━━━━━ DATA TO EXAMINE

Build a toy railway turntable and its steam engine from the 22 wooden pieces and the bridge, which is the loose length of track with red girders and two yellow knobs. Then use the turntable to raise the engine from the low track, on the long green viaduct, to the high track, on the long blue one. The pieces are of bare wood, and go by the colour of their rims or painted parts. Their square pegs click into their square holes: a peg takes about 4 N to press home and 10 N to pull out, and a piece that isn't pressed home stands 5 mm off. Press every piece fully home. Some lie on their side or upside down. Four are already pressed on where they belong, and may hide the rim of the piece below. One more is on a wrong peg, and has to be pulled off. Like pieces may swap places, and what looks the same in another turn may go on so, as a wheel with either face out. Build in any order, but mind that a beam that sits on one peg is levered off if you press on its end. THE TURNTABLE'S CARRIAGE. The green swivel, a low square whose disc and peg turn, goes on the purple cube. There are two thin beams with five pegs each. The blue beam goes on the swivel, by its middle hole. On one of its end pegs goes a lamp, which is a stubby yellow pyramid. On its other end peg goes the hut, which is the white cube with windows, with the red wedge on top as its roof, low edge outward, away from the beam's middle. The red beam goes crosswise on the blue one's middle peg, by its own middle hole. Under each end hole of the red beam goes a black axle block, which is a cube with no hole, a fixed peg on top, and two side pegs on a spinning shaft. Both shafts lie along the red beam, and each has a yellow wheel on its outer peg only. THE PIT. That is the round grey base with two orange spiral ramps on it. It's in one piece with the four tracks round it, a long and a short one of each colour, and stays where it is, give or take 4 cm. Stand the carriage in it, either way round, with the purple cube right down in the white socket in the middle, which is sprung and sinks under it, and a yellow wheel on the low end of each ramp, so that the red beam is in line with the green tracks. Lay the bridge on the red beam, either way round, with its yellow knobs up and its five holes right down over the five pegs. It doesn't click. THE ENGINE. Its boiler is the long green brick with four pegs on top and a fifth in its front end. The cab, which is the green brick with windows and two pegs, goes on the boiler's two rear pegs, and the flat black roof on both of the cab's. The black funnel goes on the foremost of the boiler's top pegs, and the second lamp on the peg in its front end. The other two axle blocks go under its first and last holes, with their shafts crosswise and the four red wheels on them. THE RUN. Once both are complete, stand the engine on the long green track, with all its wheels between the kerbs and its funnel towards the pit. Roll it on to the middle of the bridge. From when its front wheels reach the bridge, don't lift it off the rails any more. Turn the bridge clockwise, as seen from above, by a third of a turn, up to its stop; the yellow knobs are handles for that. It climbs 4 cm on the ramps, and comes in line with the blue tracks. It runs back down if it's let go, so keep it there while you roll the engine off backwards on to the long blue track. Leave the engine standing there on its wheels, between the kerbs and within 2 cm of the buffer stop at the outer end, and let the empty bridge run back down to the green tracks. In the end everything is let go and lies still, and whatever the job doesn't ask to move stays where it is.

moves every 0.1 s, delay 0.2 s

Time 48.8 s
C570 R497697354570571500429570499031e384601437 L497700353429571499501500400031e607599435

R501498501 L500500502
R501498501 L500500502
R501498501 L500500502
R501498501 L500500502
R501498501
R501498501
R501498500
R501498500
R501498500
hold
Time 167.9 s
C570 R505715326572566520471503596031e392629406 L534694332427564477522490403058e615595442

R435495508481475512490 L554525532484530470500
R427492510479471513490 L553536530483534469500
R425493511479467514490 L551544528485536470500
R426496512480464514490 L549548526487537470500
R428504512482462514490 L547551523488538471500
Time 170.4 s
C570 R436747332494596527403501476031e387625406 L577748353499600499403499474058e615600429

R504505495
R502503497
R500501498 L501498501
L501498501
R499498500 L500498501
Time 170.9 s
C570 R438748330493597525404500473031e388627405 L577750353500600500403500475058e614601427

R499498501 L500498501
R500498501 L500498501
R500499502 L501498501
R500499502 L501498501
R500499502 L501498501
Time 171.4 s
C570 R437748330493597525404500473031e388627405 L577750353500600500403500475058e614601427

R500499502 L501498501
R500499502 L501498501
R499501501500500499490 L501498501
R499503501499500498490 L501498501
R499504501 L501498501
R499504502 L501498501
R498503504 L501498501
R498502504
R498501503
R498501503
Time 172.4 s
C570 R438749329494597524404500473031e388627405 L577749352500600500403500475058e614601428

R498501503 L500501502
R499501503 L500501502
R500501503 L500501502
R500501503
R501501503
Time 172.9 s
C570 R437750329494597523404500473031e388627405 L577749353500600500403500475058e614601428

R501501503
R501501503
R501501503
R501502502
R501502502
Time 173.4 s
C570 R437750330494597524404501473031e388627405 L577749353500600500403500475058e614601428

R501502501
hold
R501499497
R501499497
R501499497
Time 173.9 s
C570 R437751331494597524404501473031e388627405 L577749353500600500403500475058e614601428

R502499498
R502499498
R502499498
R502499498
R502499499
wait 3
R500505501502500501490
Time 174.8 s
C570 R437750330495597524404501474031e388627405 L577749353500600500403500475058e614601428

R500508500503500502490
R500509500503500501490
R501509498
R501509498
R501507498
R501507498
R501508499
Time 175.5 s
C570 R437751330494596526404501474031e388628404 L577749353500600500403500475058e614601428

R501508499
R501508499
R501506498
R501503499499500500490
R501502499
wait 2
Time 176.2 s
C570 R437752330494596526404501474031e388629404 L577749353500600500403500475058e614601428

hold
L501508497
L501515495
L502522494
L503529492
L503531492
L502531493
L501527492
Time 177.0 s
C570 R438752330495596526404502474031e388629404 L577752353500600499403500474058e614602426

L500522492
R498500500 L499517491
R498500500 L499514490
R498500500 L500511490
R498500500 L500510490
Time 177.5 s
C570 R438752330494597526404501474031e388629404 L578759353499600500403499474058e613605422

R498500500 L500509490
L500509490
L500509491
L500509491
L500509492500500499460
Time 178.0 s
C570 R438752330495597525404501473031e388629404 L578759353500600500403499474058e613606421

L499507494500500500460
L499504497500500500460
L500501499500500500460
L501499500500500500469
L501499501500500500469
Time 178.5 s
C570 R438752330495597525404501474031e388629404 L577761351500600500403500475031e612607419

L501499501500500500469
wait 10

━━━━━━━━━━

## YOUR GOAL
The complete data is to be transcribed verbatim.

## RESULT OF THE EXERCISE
Build a toy railway turntable and its steam engine from the 22 wooden pieces and the bridge, which is the loose length of track with red girders and two yellow knobs. Then use the turntable to raise the engine from the low track, on the long green viaduct, to the high track, on the long blue one. The pieces are of bare wood, and go by the colour of their rims or painted parts. Their square pegs click into their square holes: a peg takes about 4 N to press home and 10 N to pull out, and a piece that isn't pressed home stands 5 mm off. Press every piece fully home. Some lie on their side or upside down. Four are already pressed on where they belong, and may hide the rim of the piece below. One more is on a wrong peg, and has to be pulled off. Like pieces may swap places, and what looks the same in another turn may go on so, as a wheel with either face out. Build in any order, but mind that a beam that sits on one peg is levered off if you press on its end. THE TURNTABLE'S CARRIAGE. The green swivel, a low square whose disc and peg turn, goes on the purple cube. There are two thin beams with five pegs each. The blue beam goes on the swivel, by its middle hole. On one of its end pegs goes a lamp, which is a stubby yellow pyramid. On its other end peg goes the hut, which is the white cube with windows, with the red wedge on top as its roof, low edge outward, away from the beam's middle. The red beam goes crosswise on the blue one's middle peg, by its own middle hole. Under each end hole of the red beam goes a black axle block, which is a cube with no hole, a fixed peg on top, and two side pegs on a spinning shaft. Both shafts lie along the red beam, and each has a yellow wheel on its outer peg only. THE PIT. That is the round grey base with two orange spiral ramps on it. It's in one piece with the four tracks round it, a long and a short one of each colour, and stays where it is, give or take 4 cm. Stand the carriage in it, either way round, with the purple cube right down in the white socket in the middle, which is sprung and sinks under it, and a yellow wheel on the low end of each ramp, so that the red beam is in line with the green tracks. Lay the bridge on the red beam, either way round, with its yellow knobs up and its five holes right down over the five pegs. It doesn't click. THE ENGINE. Its boiler is the long green brick with four pegs on top and a fifth in its front end. The cab, which is the green brick with windows and two pegs, goes on the boiler's two rear pegs, and the flat black roof on both of the cab's. The black funnel goes on the foremost of the boiler's top pegs, and the second lamp on the peg in its front end. The other two axle blocks go under its first and last holes, with their shafts crosswise and the four red wheels on them. THE RUN. Once both are complete, stand the engine on the long green track, with all its wheels between the kerbs and its funnel towards the pit. Roll it on to the middle of the bridge. From when its front wheels reach the bridge, don't lift it off the rails any more. Turn the bridge clockwise, as seen from above, by a third of a turn, up to its stop; the yellow knobs are handles for that. It climbs 4 cm on the ramps, and comes in line with the blue tracks. It runs back down if it's let go, so keep it there while you roll the engine off backwards on to the long blue track. Leave the engine standing there on its wheels, between the kerbs and within 2 cm of the buffer stop at the outer end, and let the empty bridge run back down to the green tracks. In the end everything is let go and lies still, and whatever the job doesn't ask to move stays where it is.

moves every 0.1 s, delay 0.2 s

Time 48.8 s
C570 R497697354570571500429570499031e384601437 L497700353429571499501500400031e607599435

R501498501 L500500502
R501498501 L500500502
R501498501 L500500502
R501498501 L500500502
R501498501
R501498501
R501498500
R501498500
R501498500
hold
Time 167.9 s
C570 R505715326572566520471503596031e392629406 L534694332427564477522490403058e615595442

R435495508481475512490 L554525532484530470500
R427492510479471513490 L553536530483534469500
R425493511479467514490 L551544528485536470500
R426496512480464514490 L549548526487537470500
R428504512482462514490 L547551523488538471500
Time 170.4 s
C570 R436747332494596527403501476031e387625406 L577748353499600499403499474058e615600429

R504505495
R502503497
R500501498 L501498501
L501498501
R499498500 L500498501
Time 170.9 s
C570 R438748330493597525404500473031e388627405 L577750353500600500403500475058e614601427

R499498501 L500498501
R500498501 L500498501
R500499502 L501498501
R500499502 L501498501
R500499502 L501498501
Time 171.4 s
C570 R437748330493597525404500473031e388627405 L577750353500600500403500475058e614601427

R500499502 L501498501
R500499502 L501498501
R499501501500500499490 L501498501
R499503501499500498490 L501498501
R499504501 L501498501
R499504502 L501498501
R498503504 L501498501
R498502504
R498501503
R498501503
Time 172.4 s
C570 R438749329494597524404500473031e388627405 L577749352500600500403500475058e614601428

R498501503 L500501502
R499501503 L500501502
R500501503 L500501502
R500501503
R501501503
Time 172.9 s
C570 R437750329494597523404500473031e388627405 L577749353500600500403500475058e614601428

R501501503
R501501503
R501501503
R501502502
R501502502
Time 173.4 s
C570 R437750330494597524404501473031e388627405 L577749353500600500403500475058e614601428

R501502501
hold
R501499497
R501499497
R501499497
Time 173.9 s
C570 R437751331494597524404501473031e388627405 L577749353500600500403500475058e614601428

R502499498
R502499498
R502499498
R502499498
R502499499
wait 3
R500505501502500501490
Time 174.8 s
C570 R437750330495597524404501474031e388627405 L577749353500600500403500475058e614601428

R500508500503500502490
R500509500503500501490
R501509498
R501509498
R501507498
R501507498
R501508499
Time 175.5 s
C570 R437751330494596526404501474031e388628404 L577749353500600500403500475058e614601428

R501508499
R501508499
R501506498
R501503499499500500490
R501502499
wait 2
Time 176.2 s
C570 R437752330494596526404501474031e388629404 L577749353500600500403500475058e614601428

hold
L501508497
L501515495
L502522494
L503529492
L503531492
L502531493
L501527492
Time 177.0 s
C570 R438752330495596526404502474031e388629404 L577752353500600499403500474058e614602426

L500522492
R498500500 L499517491
R498500500 L499514490
R498500500 L500511490
R498500500 L500510490
Time 177.5 s
C570 R438752330494597526404501474031e388629404 L578759353499600500403499474058e613605422

R498500500 L500509490
L500509490
L500509491
L500509491
L500509492500500499460
Time 178.0 s
C570 R438752330495597525404501473031e388629404 L578759353500600500403499474058e613606421

L499507494500500500460
L499504497500500500460
L500501499500500500460
L501499500500500500469
L501499501500500500469
Time 178.5 s
C570 R438752330495597525404501474031e388629404 L577761351500600500403500475031e612607419

L501499501500500500469
wait 10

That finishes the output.